The individual chiral isomers (+) 7 and (-) 8 of fluparoxan were originally prepared from the (+) and (-) isomers of diethyl tartrate via the corresponding chiral trans bis-tosylates in a convergent route similar to that shown in the synthesis of racemic fluparoxan.

==History==
Although fluparoxan has been shown to possess central α_{2}-adrenoceptor antagonist activity after both single and repeated oral doses in man, clinical evaluation in depression and its development for the treatment of male sexual dysfunction was discontinued in the early 1990s, when the compound failed to show a clear clinical advantage over existing therapies.

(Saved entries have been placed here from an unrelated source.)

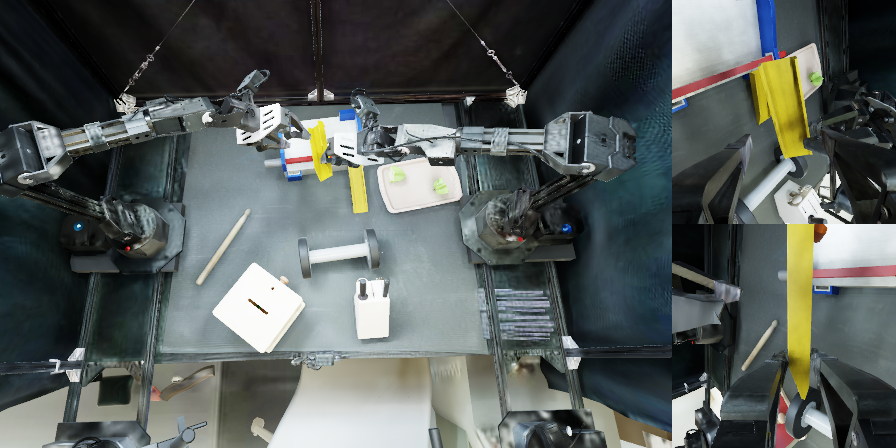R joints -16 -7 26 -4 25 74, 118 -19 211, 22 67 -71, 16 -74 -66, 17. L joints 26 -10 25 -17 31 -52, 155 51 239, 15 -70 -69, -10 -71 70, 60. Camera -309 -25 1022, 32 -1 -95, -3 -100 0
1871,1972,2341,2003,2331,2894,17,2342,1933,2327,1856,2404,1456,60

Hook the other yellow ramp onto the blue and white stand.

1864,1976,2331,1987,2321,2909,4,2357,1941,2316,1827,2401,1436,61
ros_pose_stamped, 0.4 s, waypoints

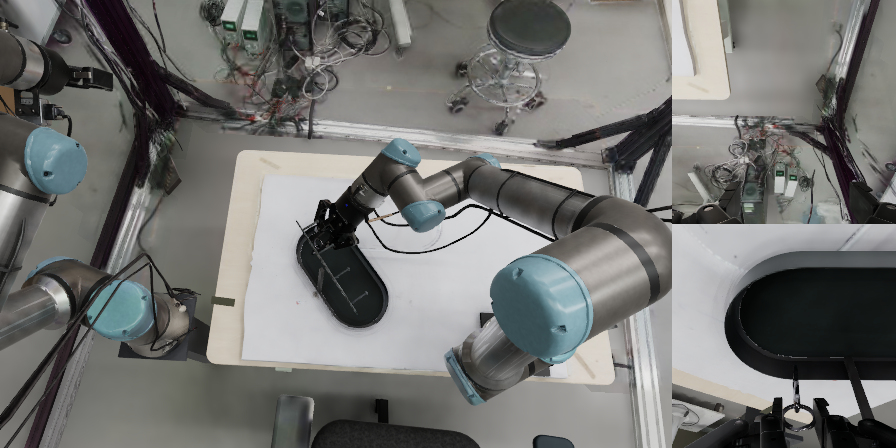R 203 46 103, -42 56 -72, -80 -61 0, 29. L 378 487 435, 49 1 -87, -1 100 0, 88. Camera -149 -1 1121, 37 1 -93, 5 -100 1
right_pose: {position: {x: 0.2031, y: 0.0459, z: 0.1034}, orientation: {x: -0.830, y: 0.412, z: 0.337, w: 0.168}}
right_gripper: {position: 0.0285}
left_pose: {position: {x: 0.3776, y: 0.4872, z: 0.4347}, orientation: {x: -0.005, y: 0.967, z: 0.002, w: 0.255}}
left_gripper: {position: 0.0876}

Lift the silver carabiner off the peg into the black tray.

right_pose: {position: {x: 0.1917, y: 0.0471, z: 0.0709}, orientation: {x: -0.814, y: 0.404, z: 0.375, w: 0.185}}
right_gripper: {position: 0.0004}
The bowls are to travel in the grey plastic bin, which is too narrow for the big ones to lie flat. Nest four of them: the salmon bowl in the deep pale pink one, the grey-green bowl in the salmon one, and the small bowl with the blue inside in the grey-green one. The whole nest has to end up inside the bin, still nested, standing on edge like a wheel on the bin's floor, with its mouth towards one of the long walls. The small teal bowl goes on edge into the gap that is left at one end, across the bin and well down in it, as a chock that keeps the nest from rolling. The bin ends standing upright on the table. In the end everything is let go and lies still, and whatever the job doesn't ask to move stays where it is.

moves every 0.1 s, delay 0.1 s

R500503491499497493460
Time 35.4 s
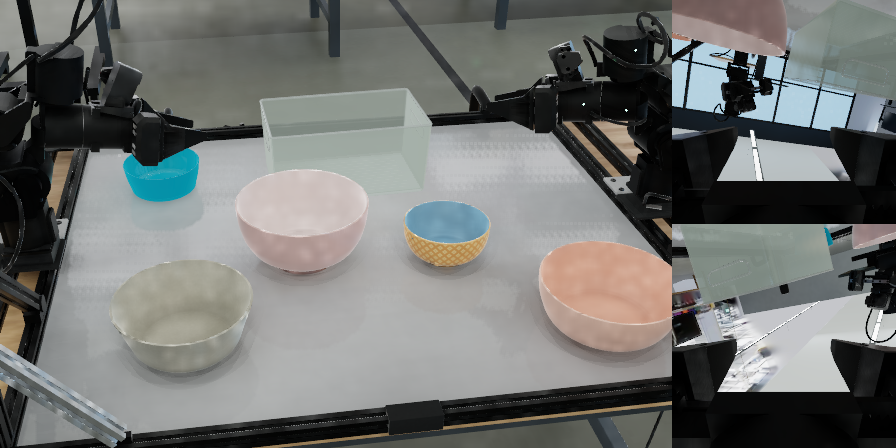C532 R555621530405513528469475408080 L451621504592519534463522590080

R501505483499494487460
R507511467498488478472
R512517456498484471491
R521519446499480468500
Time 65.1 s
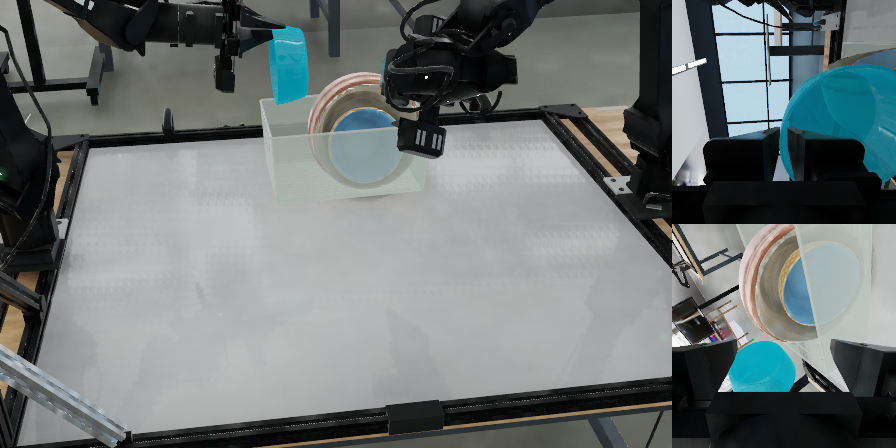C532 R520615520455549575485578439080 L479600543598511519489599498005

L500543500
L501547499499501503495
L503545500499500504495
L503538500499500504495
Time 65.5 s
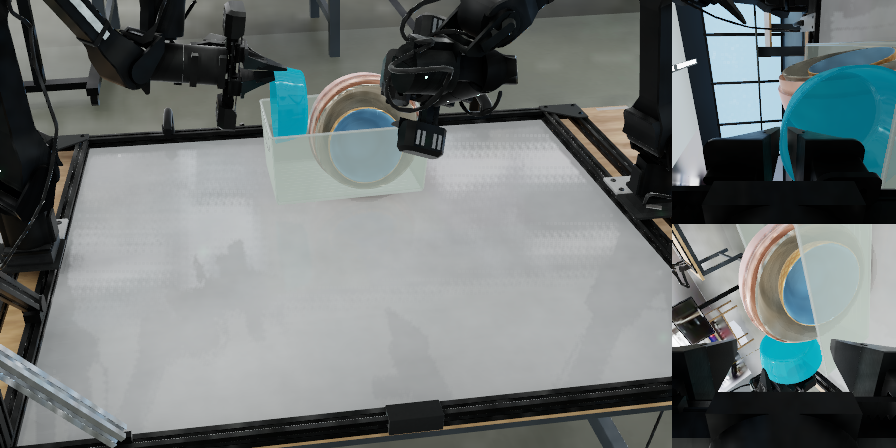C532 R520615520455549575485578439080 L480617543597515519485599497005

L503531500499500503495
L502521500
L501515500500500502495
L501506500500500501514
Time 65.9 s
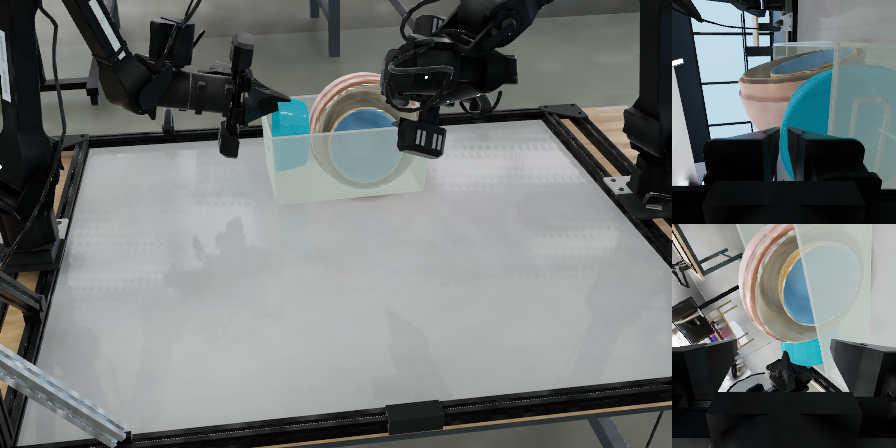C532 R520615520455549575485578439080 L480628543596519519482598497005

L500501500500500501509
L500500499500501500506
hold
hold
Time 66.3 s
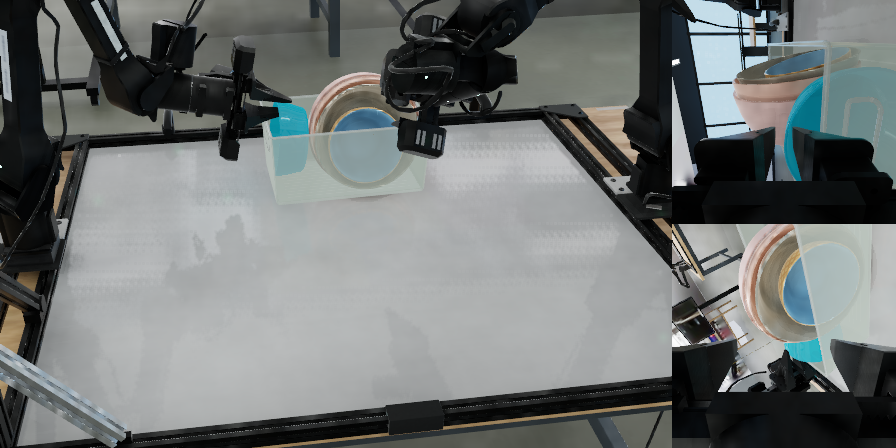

The same is true for other α_{2}-adrenoceptor antagonists in depression and it is now generally agreed that the original hypothesis, of blocking α_{2}-presynaptic adrenoceptors in order to increase brain levels of noradrenalin, is insufficient as a neurobiological basis for depressive disorders, with the true picture likely to be much more complex and heterogeneous, involving both monoaminergic and non-monoaminergic players. In contrast, however, recent interest in fluparoxan has increased due to its positive effects in treating cognitive dysfunction in central neurodegenerative diseases.